Very early on in the writing process, I was obsessed with emergence and collective consciousness. I was fascinated by the idea that humans are superorganisms – we would not be able to survive without the billions of bacteria in our guts, for instance. I liked the idea that the person the public decided was “Falleni”, was actually collectively constructed by the imaginations of people who surrounded Falleni. The “Falleni” who we read about in books and newspaper articles emerged between these various lines of sight, like a hologram. Who Falleni actually was is Falleni’s business, and will forever remain a mystery. I wanted Part Three (the part with all the crazy shifts in perspective) to feel like a kaleidoscope, or a mosaic of perspectives. Originally Falleni was never going to speak in this part, but the writing was too cold without Falleni’s voice, so I added it in here and there, under various aliases. These voices are just as constructed (by me, of course), and add to the kaleidoscope of impressions. The big challenge was trying to make sure the reader would not be too confused by all the shifts, but I always knew it would not be the sort of thing everyone would want to read. If Goodreads reviews are anything to go by – some people like the shifts, and others are confused by them. Ah well. I am glad I stuck to my guns and saw the idea through to completion, in any case!

Did being a poet help you write this book?

Yes, but only because, on a technical level, this book is about style and voice. I was interested in writing in multiple voices, and my training in poetry really helped me hone language to amplify or tweak certain qualities of voice.

I think my experience writing poetry also helped me to look at blocks of text as experiments in form, as opposed to writing and editing according to pre-conceived notions of what a narrative arc should be. In a way, my book is quite skeptical of pre-conceived notions of “narrative arc”, because in the past these “arcs” have wildly distorted the truth of Falleni’s story, in order to turn it into a “better” or “more dramatic” tale. I wanted to write a book that resisted those impulses, and thinking about prose as if it was poetry helped me achieve this – I had structuring principles other than ‘the narrative arc’ to work within and against.

What is your next project? What are you currently working on? Are you returning to poetry or sticking with fiction?

My next project is the gestation of a child! A 3D, walking, talking novel! No but seriously, I am not 100% sure what the next project will be. I have a few ideas that I have been stewing on, and doing piecemeal research for, and I am looking forward to getting my routine back so I can start to make them happen. First step: I need to start writing every day again – whether that writing turns into poetry or fiction will be another matter.

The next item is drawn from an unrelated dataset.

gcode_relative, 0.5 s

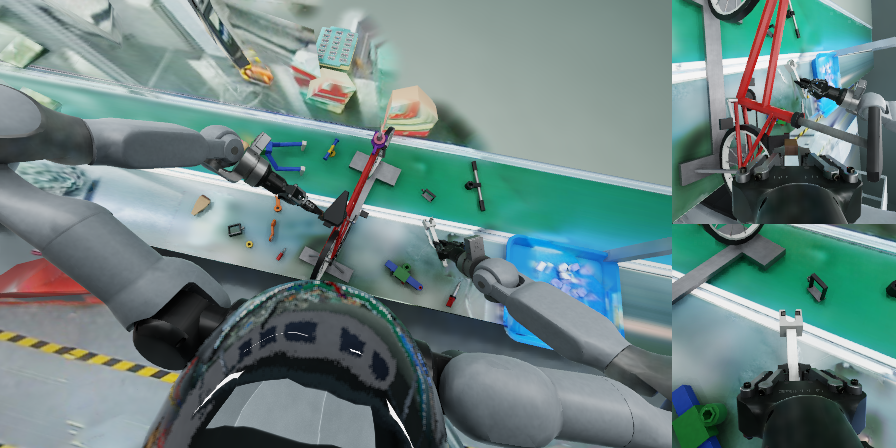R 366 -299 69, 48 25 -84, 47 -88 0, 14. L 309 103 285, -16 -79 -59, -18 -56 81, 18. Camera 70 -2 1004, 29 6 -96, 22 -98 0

Being a debut author, what has helped you the most in finishing this manuscript and finding a publisher for it?

Without a doubt, the two courses I was enrolled in throughout the writing process. The first course – a doctorate in creative arts at Western Sydney University – gave me the freedom to write and fail, and also pushed me to think critically in ways I may not have done had I written this book outside an academic context. The second course, the Write a Novel course conducted at the Faber Academy, gave me the opposite experience. It helped me to contend with the commercial realities of publishing a book in 2017, and also put me in touch with my agent and publisher. This made the ‘business’ end of things run much more smoothly, thank God, as I don’t have the best business head on my shoulders.

Pip Smith

Pip is a writer of songs, poems and stories. Her first poetry collection, Too Close for Comfort (SUP), won the Helen Ann Bell Award in 2013. She ran the monthly writing event Penguin Plays Rough, for which she published and edited the multimedia anthology, The Penguin Plays Rough Book of Short Stories. She was a Faber Academy Writing a Novel scholarship recipient, has been a co-director of the National Young Writers’ Festival, and holds a doctorate in creative arts from Western Sydney University. She is one quarter of garage-punk band Imperial Broads and works in a bookshop.